I have never developed driver before, I have used VS2013 to run windbg thru a null modem cable, the verbose WDF log shows nothing out of the ordinary that I can see I can post more when I am back at work, I am also able to connect to driver source & add a breakpoint

I am using a partial checked version of Windows 7 x64 with a checked version of the driver
it uses version 1.09 of WDF, built by msbuild command line interface.

THe driver works by each IOCTL calls to setup 1 of the 2 FSCC ports on the card, and then FileRead to read the next HDLC Frame from a circlular buffer or FileWRite to put an HDLC frame in a transmit buffer,

My bug seems to have been present thru 2 generations of the driver?!

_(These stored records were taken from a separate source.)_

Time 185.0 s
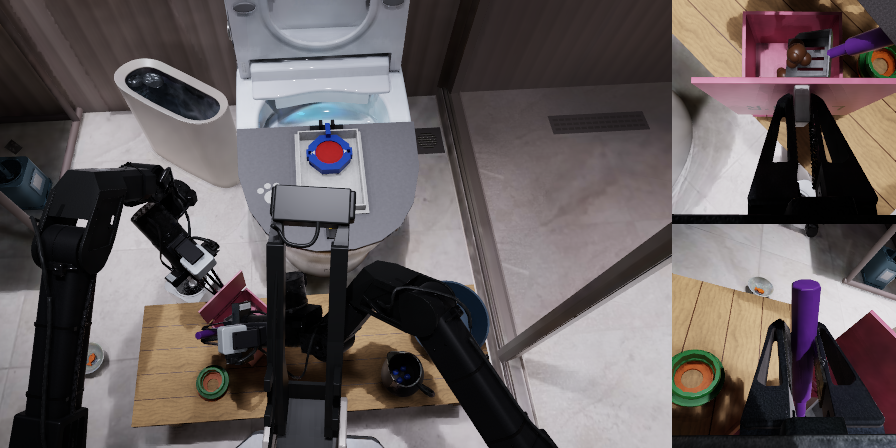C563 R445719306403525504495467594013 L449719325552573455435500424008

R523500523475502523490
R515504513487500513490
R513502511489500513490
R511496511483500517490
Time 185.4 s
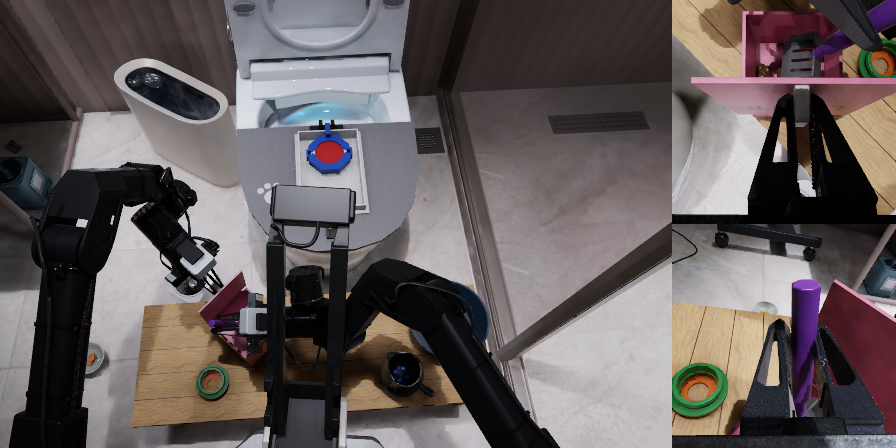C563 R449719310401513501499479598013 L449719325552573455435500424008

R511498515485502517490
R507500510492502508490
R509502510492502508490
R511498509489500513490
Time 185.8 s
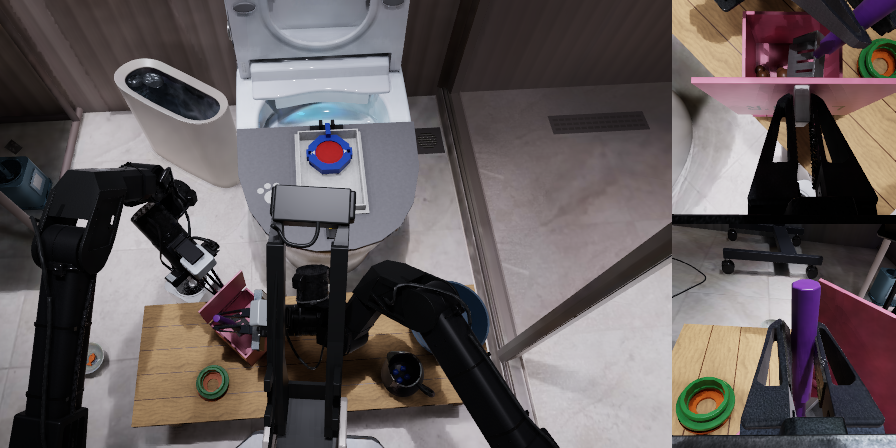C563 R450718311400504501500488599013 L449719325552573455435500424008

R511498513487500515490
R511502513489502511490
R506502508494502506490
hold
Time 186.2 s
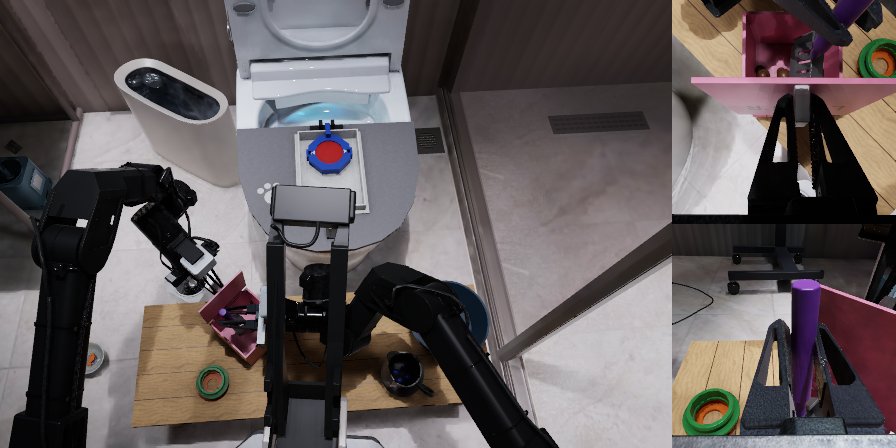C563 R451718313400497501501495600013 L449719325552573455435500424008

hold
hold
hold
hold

I can see the ulong that is corrupted in the user program but dont know how to relate this to the driver, or how to pin point it if I could, that is before I get near a stratagy for the fix

Manufactures want support us but origonal developer has left, there is not really an alternative on the market as card is actually a good one, we had used there previous version of the card but only runs in Windows XP, any pointers would be great

Another NT Insider article about WDM or WDF reccomends Russinovich and Solomon
is this Windows Insider could u help with exactly which book would be best as amazon is not very clear

Any suggestions or articles to check would be so greatly recieved with much thanks

Best Wishes Nick


NTDEV is sponsored by OSR

Visit the list at: http://www.osronline.com/showlists.cfm?list=ntdev

OSR is HIRING!! See http://www.osr.com/careers

For our schedule of WDF, WDM, debugging and other seminars visit:
http://www.osr.com/seminars

To unsubscribe, visit the List Server section of OSR Online at http://www.osronline.com/page.cfm?name=ListServer</mailto:xxxxx></mailto:xxxxx>

>the verbose WDF log

Note that KMDF does not support completing the IRP inline without pending, unless you do this using EvtIoInCallerContext.

So, if the serial port driver writer does not care about EvtIoInCallerContext, then the pending status is always returned, which breaks some stuff like MSCOMM.OCX and probably your app too.


Maxim S. Shatskih
Microsoft MVP on File System And Storage
xxxxx@storagecraft.com
http://www.storagecraft.com

>Finding memory corruption can be tricky

Verifier’s Special Pool helps a lot.


Maxim S. Shatskih
Microsoft MVP on File System And Storage
xxxxx@storagecraft.com
http://www.storagecraft.com

Hi, Thankyou for your help, I need to do some more tests but I believe the problem was that I was not completing asynchronous FileRead’s with CancelIO, & the new card completed each FileRead when I next executed the next FileWrite, and my overlapped structure had been on the stack but was no more, just a new one for the new filewrite.
the previous card quitely forgot about FileRead transactions if no HDLC frame was ready.